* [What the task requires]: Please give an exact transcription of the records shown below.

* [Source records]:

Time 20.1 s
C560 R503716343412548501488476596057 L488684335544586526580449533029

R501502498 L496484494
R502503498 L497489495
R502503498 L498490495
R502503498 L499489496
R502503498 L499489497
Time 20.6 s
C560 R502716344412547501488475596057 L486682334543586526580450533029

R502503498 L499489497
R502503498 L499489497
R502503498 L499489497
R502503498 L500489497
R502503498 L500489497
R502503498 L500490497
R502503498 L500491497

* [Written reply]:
Time 20.1 s
C560 R503716343412548501488476596057 L488684335544586526580449533029

R501502498 L496484494
R502503498 L497489495
R502503498 L498490495
R502503498 L499489496
R502503498 L499489497
Time 20.6 s
C560 R502716344412547501488475596057 L486682334543586526580450533029

R502503498 L499489497
R502503498 L499489497
R502503498 L499489497
R502503498 L500489497
R502503498 L500489497
R502503498 L500490497
R502503498 L500491497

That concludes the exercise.